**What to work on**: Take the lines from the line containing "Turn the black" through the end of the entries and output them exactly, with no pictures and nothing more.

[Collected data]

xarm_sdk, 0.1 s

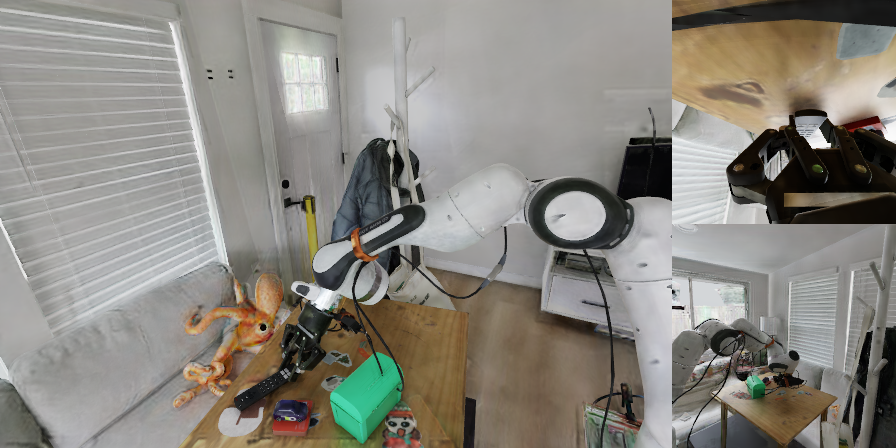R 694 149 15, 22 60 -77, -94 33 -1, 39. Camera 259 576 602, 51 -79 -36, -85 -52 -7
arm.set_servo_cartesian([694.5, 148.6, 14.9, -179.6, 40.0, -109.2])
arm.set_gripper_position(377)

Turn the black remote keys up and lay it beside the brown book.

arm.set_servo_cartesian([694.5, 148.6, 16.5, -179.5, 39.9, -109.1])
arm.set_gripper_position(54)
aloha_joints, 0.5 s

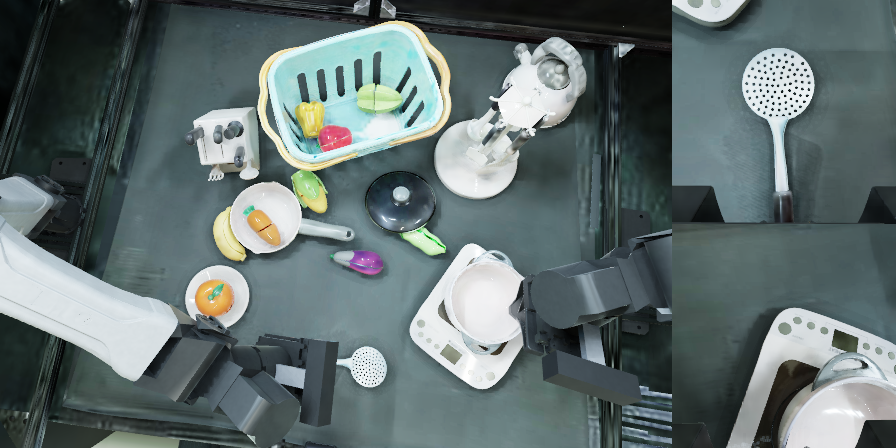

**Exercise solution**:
Turn the black remote keys up and lay it beside the brown book.

arm.set_servo_cartesian([694.5, 148.6, 16.5, -179.5, 39.9, -109.1])
arm.set_gripper_position(54)
aloha_joints, 0.5 s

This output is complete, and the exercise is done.